For the lazy, here is a link to the github.

The Plan

At first I thought I’d just wrap the F# csv type provider, but I realized that the type provider needs a template to generate its internal data classes. That won’t do here because the cmdlet needs to accept any arbitrary csv file and strongly type at runtime.

To solve that, I figured I could leverage the F# data csv library which would do the actual csv parsing, and then emit runtime bytecode to create data classes representing the header values.

As emitting bytecode is a pain in the ass, I wanted to keep my data classes simple. If I had a csv like:

  
Name,Age,Title  
Anton,30,Sr Engineer  
Faisal,30,Sr Engineer  

Then I wanted to emit a class like

  
public class Whatever{  
 public String Name;  
 public String Age;  
 public String Title;

public Whatever(String name, String age, String title){  
 Name = name;  
 Age = age;  
 Title = title;  
 }  
}  

Since that would be the bare minimum that powershell would need to display the type.

Emitting bytecode

First, lets look at the final result of what we need. The best way to do this is to create a sample type in an assembly and then to use Ildasm (an IL disassembler) to view the bytecode. For example, the following class

  
using System;

namespace Sample  
{  
 public class Class1  
 {  
 public String foo;  
 public String bar;

public Class1(String f, String b)  
 {  
 foo = f;  
 bar = b;  
 }  
 }  
}  

Decompiles into this:

  
.method public hidebysig specialname rtspecialname  
 instance void .ctor(string f,  
 string b) cil managed  
{  
 // Code size 24 (0x18)  
 .maxstack 8  
 IL\_0000: ldarg.0  
 IL\_0001: call instance void [mscorlib]System.Object::.ctor()  
 IL\_0006: nop  
 IL\_0007: nop  
 IL\_0008: ldarg.0  
 IL\_0009: ldarg.1  
 IL\_000a: stfld string Sample.Class1::foo  
 IL\_000f: ldarg.0  
 IL\_0010: ldarg.2  
 IL\_0011: stfld string Sample.Class1::bar  
 IL\_0016: nop  
 IL\_0017: ret  
} // end of method Class1::.ctor  

While I didn’t just divine how to write bytecode by looking at the IL (I followed some other blog posts), when I got an “invalid bytecode” CLR runtime error, it was nice to be able to compare what I was emitting which what I expected to emit.
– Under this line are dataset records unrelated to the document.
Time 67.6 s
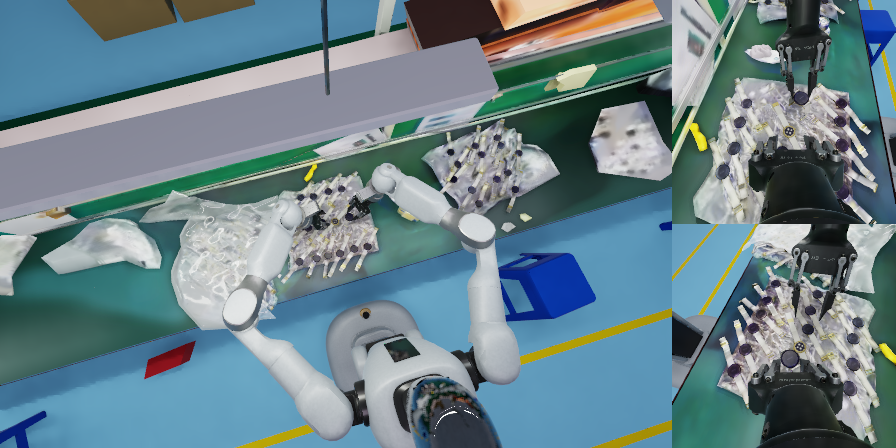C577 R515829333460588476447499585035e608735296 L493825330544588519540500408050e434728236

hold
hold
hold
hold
This way simple errors (like forgetting to load something on the stack) became pretty apparent.

To emit the proper bytecode, we need a few boilerplate items: an assembly, a type builder, an assembly builder, a module builder, and a field builder. These are responsible for the metadata you need to finally emit your built type.

  
let private assemblyName = new AssemblyName("Dynamics")

let private assemblyBuilder = AppDomain.CurrentDomain.DefineDynamicAssembly(assemblyName, AssemblyBuilderAccess.RunAndSave)

let private moduleBuilder = assemblyBuilder.DefineDynamicModule(assemblyName.Name, assemblyName.Name + ".dll")

let private typeBuilder typeName = moduleBuilder.DefineType(typeName, TypeAttributes.Public)

let private fieldBuilder (typeBuilder:TypeBuilder) name fieldType : FieldBuilder =  
 typeBuilder.DefineField(name, fieldType, FieldAttributes.Public)

let private createConstructor (typeBuilder:TypeBuilder) typeList =  
 typeBuilder.DefineConstructor(MethodAttributes.Public, CallingConventions.Standard, typeList |\> List.toArray)


None of this is really all that interesting and hopefully is self explanatory.

The fieldBuilder is important since that will let us declare our local fields. In fact, once we’ve declared our local fields using the builder, the only bytecode we have to emit is the constructor (which accepts arguments and instantiates fields in them).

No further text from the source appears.